None of this means Adobe is out of the picture. Photoshop still owns advanced retouching, color workflows, high-fidelity masking, and the exhaustive toolset pro photo editors need. Figma’s image tools are aimed at everyday product design and marketing tasks: cleanups, quick composites, and layout-friendly crops that keep the team working inside the same file. For many teams, that’s enough — especially when deadlines and cross-team handoffs matter more than pixel-level perfection.

There are practical limits and costs to keep in mind. Figma’s new image tools live behind what the company calls a “Full Seat” — meaning they’re available on Professional, Organization, and Enterprise tiers with AI-enabled — and AI actions consume credits, so teams should watch how they use heavy operations at scale. The rollout is starting with Design and Draw, and Figma says it plans to extend the image tools across more of its product line next year. In short, it’s available to teams willing to pay for full seats and who are ready to budget AI credits into their workflows.

Strategically, the update is part convenience play, part platform defense. Over the past year, Figma’s moved deeper into generative features and integrations — including efforts to marry different AI models and editing nodes into a more modular workflow — so adding image-editing primitives feels like the expected next step. The result is a stickier, more capable canvas: the fewer times designers need to bounce between Figma and a raster editor, the more value Figma can keep within its collaborative environment. That’s good for workflows and for Figma’s business.

For designers and product teams, the practical takeaway is simple: try the tools for quick fixes and layout changes, but keep a tested Photoshop workflow for pixel-critical work. Use Erase for rogue subjects in assets, Isolate when you need flexible composition elements, and Expand when you’re resizing for multiple channels. And because AI operations draw on credits, set a team policy — for example, let junior designers use edits for social posts and reserve heavy retouches or experimental batch runs for dedicated sessions so you don’t burn through credits on accidental tries.

The update won’t solve every image problem — generative fills occasionally stutter on complex textures or tight reflections, and the “good enough” edit won’t replace a meticulous retouch — but it changes the calculus. For routine image work that used to mean exporting, editing, and reimporting, Figma just removed several teeth from that process. Over time, as the company rolls these tools into more parts of its stack and refines the AI models behind them, expect fewer file-switching rituals and more of the design day lived entirely inside a single, collaborative canvas.

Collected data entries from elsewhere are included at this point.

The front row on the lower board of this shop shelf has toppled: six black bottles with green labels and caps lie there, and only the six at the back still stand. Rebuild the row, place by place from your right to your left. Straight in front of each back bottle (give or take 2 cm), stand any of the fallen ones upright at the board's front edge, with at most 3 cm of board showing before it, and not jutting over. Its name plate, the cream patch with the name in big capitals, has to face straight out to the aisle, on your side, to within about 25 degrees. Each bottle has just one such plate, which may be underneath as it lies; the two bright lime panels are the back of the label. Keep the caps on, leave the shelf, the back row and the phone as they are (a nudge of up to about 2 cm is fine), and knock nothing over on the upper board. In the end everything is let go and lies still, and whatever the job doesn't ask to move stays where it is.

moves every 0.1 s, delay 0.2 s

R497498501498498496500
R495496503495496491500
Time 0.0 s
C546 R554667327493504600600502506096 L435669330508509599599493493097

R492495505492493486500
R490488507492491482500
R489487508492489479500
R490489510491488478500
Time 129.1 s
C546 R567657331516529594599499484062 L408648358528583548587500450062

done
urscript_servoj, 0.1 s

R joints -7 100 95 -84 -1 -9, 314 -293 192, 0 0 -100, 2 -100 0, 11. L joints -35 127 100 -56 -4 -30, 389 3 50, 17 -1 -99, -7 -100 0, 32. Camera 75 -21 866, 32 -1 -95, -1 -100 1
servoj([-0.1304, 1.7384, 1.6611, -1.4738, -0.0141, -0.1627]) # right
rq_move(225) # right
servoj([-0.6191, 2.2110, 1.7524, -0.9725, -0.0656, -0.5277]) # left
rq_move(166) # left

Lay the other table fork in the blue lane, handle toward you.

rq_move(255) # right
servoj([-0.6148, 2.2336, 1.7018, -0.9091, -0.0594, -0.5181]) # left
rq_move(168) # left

If you want to test things right away, open a copy of a real project and try erasing an element you’d normally send to Photoshop — watch how the fill behaves, and check the isolated asset for edge artifacts. Then do a quick expand to square or vertical and inspect the seams at full size; that will tell you when Figma’s in-canvas magic is a match for what you need, and when it’s still a convenience rather than a replacement.